In research [29], CTA-based semi-automatic segmentation software was used to measure MLD for TF-TAVR. The result was evaluated by manual results on projection angiography (XA). The difference in MLD between the software and the ground truth was higher than 1.2 mm in the ilio-femoral artery segments. In our study, the automatic measurement overestimated the MLA only by 0.323 mm compared to observer 1, and by 0.51 mm compared to observer 2, similar to the size of one pixel in the images we used.

In three cases the automatic procedure showed segmentation issue, this can be explained as follows. During the subdivision surface model fitting step, the strongest edge in the intensity image was searched for within certain distance range.

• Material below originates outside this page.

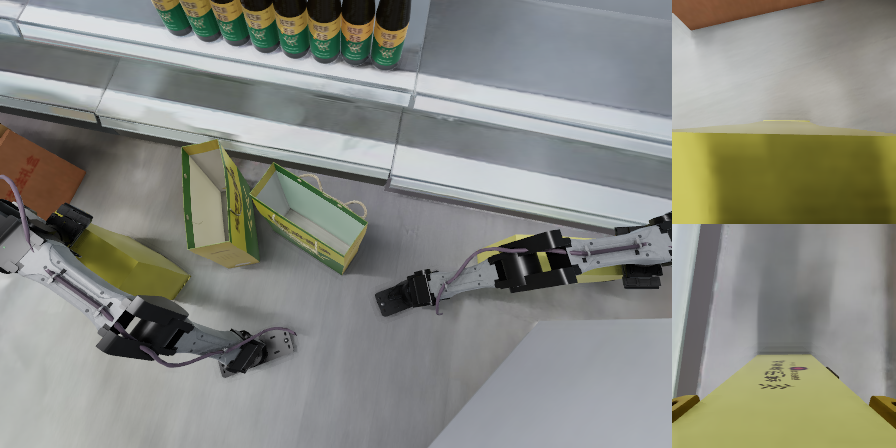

This search range was the same for both tiny vessel (such as femoral artery) and larger vessel such as the aorta. Making the search ranges variable for the different vessel sizes should improve the framework and prevent these issues in the future.

Conclusions

In conclusion, this automatic TAVR pre-operative application has demonstrated to be able to accurately segment the whole vascular access and measure minimal lumen of the vascular access for TAVR planning in CTA data set.